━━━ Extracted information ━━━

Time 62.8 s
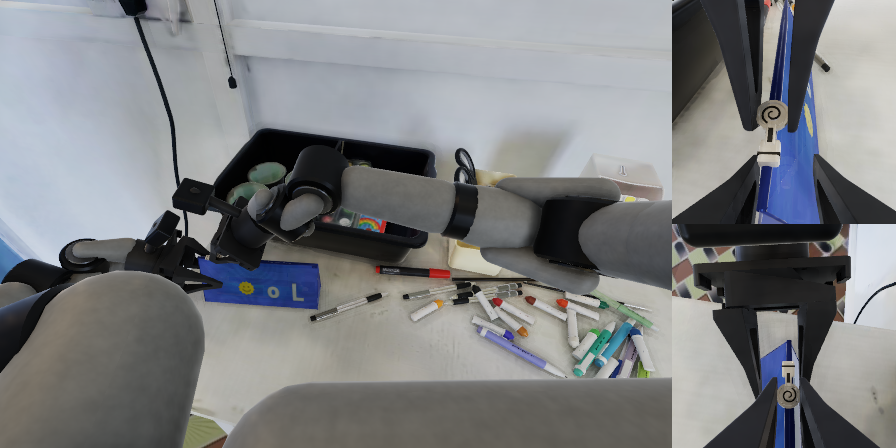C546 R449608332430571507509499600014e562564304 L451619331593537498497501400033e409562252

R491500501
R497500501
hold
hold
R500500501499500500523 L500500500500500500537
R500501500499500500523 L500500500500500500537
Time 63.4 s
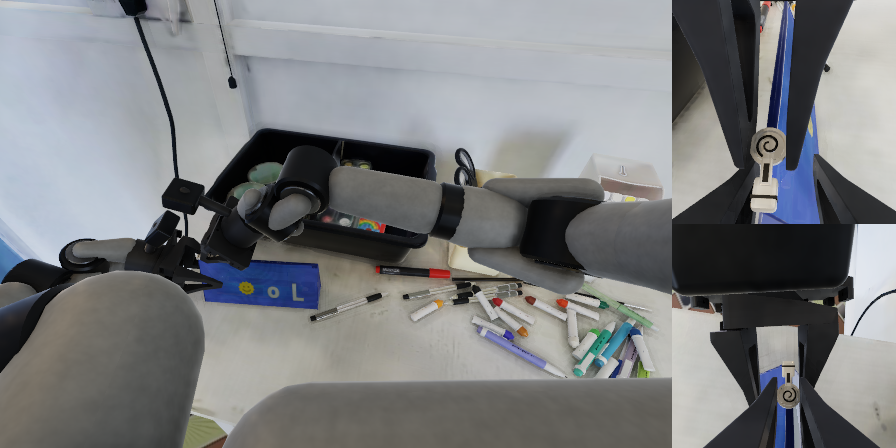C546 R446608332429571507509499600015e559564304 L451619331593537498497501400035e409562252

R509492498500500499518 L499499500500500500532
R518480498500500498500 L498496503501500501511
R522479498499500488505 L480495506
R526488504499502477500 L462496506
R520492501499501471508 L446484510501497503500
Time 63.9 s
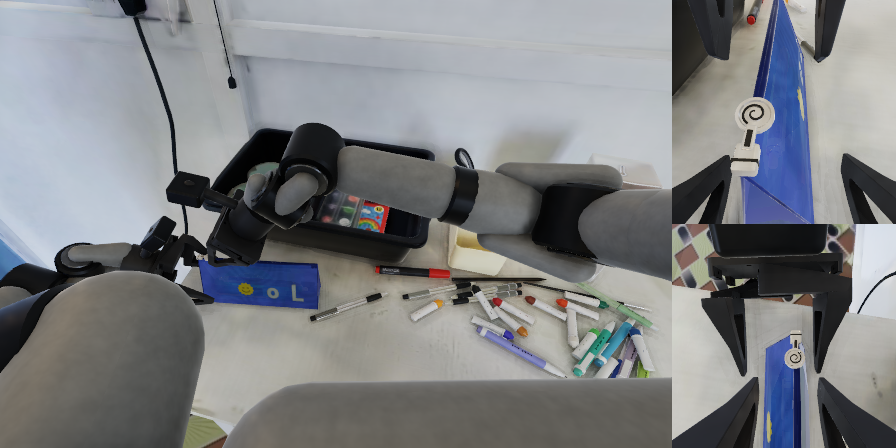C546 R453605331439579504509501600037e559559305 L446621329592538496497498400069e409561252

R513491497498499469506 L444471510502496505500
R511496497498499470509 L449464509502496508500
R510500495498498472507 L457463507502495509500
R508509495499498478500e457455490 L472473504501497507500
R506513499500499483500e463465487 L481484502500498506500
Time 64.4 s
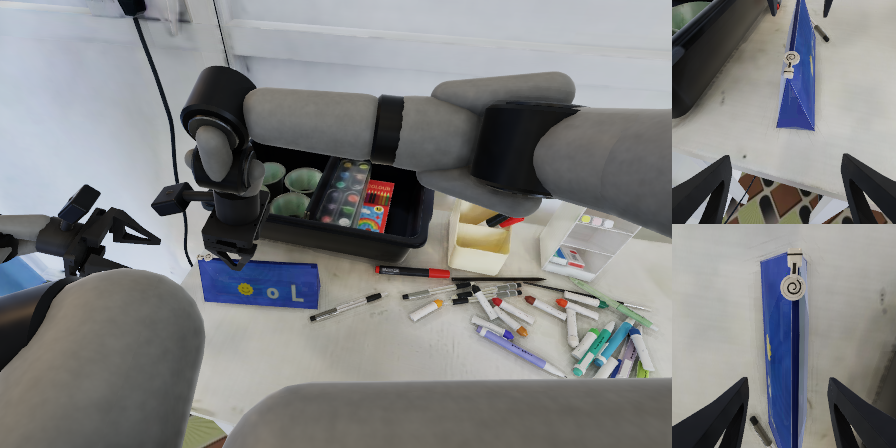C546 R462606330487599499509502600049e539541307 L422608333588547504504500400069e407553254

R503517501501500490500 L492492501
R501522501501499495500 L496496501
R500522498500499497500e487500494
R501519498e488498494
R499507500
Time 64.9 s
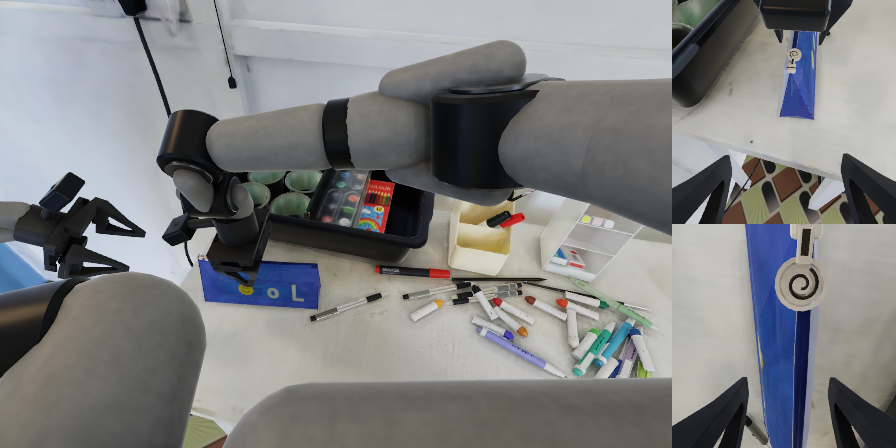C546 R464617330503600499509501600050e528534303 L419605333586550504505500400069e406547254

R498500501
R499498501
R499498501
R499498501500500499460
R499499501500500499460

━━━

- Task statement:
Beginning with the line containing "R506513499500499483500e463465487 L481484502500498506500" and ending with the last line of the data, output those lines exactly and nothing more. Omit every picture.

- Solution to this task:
R506513499500499483500e463465487 L481484502500498506500
Time 64.4 s
C546 R462606330487599499509502600049e539541307 L422608333588547504504500400069e407553254

R503517501501500490500 L492492501
R501522501501499495500 L496496501
R500522498500499497500e487500494
R501519498e488498494
R499507500
Time 64.9 s
C546 R464617330503600499509501600050e528534303 L419605333586550504505500400069e406547254

R498500501
R499498501
R499498501
R499498501500500499460
R499499501500500499460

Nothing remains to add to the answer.